He visto hace unas semanas en distintos blogs numerosos debates acerca de la autoridad de los profesores en las aulas. Hace tantos años que no asisto a clase que me parece de mayor interés contaros lo que ha sido mi experiencia en la dirección de obras de edificación. Suelo ver muchas analogías entre las diversas formas de ejercicio profesional. Así que con el ánimo de encontrar paralelismos entre la escuela y la arquitectura escribo este texto.
Cuando un arquitecto termina la carrera, la autoridad que le concede el estado en el ámbito de las obras de edificación que dirija es absoluta. A traves de un libro de órdenes que existe en todas las obras, se deja referencia de las órdenes importantes que se cursan al constructor del edificio. En la práctica, la mayoría de las órdenes que se dan son verbales, aunque no por ello su obligado cumplimiento es menor.
Sin embargo, como en las escuelas, aunque a efectos de responsabilidad lo importante es que las órdenes necesarias se cursen y sean acertadas, lo que verdaderamente nos interesa es el bien real de la edificación, su desarrollo con la economía (en el sentido etimológico de la palabra) precisa, en definitiva de lo que se trata es de que la obra se construya adecuadamente y sirva para dar el servicio que se pretende con ella.

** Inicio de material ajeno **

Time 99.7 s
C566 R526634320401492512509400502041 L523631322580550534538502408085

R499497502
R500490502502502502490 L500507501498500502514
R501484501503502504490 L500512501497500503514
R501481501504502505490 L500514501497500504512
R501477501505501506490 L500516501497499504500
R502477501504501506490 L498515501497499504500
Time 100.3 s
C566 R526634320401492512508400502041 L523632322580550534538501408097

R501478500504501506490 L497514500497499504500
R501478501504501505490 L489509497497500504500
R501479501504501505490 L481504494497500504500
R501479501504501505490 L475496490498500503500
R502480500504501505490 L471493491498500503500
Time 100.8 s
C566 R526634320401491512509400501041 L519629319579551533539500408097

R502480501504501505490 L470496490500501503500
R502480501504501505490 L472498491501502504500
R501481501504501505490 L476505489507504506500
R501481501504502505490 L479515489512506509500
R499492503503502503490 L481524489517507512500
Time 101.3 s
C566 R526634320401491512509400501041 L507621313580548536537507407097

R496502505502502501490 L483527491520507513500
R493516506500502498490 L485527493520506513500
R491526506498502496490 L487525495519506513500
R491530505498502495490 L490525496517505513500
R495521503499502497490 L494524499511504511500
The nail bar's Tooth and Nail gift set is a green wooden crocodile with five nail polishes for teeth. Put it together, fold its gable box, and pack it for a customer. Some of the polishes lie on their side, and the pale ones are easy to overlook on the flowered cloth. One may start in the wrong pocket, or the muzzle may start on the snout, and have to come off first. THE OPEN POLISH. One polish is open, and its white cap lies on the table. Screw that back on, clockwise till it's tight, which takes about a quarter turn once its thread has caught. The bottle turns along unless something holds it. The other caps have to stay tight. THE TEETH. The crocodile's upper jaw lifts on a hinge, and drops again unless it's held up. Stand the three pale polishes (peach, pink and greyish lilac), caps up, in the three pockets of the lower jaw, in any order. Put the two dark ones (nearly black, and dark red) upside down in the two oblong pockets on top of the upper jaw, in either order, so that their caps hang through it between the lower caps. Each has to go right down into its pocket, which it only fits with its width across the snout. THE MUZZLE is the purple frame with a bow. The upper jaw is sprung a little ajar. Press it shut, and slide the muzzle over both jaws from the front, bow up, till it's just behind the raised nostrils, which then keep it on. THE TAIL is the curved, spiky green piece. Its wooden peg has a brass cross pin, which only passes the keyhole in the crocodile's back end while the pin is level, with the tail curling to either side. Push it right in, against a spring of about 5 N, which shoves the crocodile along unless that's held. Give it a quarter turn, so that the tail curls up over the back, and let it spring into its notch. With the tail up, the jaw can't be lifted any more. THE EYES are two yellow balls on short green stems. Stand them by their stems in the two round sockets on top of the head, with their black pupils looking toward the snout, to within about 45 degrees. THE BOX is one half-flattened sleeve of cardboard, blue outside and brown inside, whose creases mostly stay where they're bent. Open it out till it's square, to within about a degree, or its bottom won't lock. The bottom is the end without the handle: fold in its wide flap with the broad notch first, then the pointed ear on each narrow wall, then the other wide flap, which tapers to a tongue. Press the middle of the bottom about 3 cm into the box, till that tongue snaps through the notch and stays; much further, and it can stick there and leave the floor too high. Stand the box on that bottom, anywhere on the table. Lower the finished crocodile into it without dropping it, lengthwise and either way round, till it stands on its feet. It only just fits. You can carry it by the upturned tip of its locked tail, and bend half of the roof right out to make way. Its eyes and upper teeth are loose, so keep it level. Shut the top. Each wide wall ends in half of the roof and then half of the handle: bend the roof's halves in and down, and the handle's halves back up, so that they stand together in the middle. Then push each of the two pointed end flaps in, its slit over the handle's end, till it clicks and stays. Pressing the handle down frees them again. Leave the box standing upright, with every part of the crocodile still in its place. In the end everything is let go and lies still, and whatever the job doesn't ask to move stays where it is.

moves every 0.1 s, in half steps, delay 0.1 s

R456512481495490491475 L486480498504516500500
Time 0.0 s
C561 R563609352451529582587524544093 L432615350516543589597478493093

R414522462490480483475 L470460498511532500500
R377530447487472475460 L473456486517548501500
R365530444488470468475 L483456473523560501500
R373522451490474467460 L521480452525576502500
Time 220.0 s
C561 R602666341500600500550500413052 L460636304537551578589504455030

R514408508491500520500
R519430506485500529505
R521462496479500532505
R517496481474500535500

El arquitecto no vive permanentemente en la obra, ni debe hacerlo, así que lo que interesa es que las órdenes que indique sean buenas y además es fundamental que se cumplan, esté o no presente quien las ha dictado. La experiencia y la razón me indican que si no se acompaña la autoridad legal de la autoridad moral no se conseguirá en plenitud el bien que nos proponemos.
Tal vez parezca que la diferencia inevitable de formación entre el que dicta las órdenes y el que debe ejecutarlas será un escollo insalvable para obtener esta autoridad moral. Muchos años de trabajo me han mostrado que esto no es así, y que los seres humanos, si queremos, disponemos de suficientes recursos para comunicarnos a través de esta evidente diferencia técnica de formación.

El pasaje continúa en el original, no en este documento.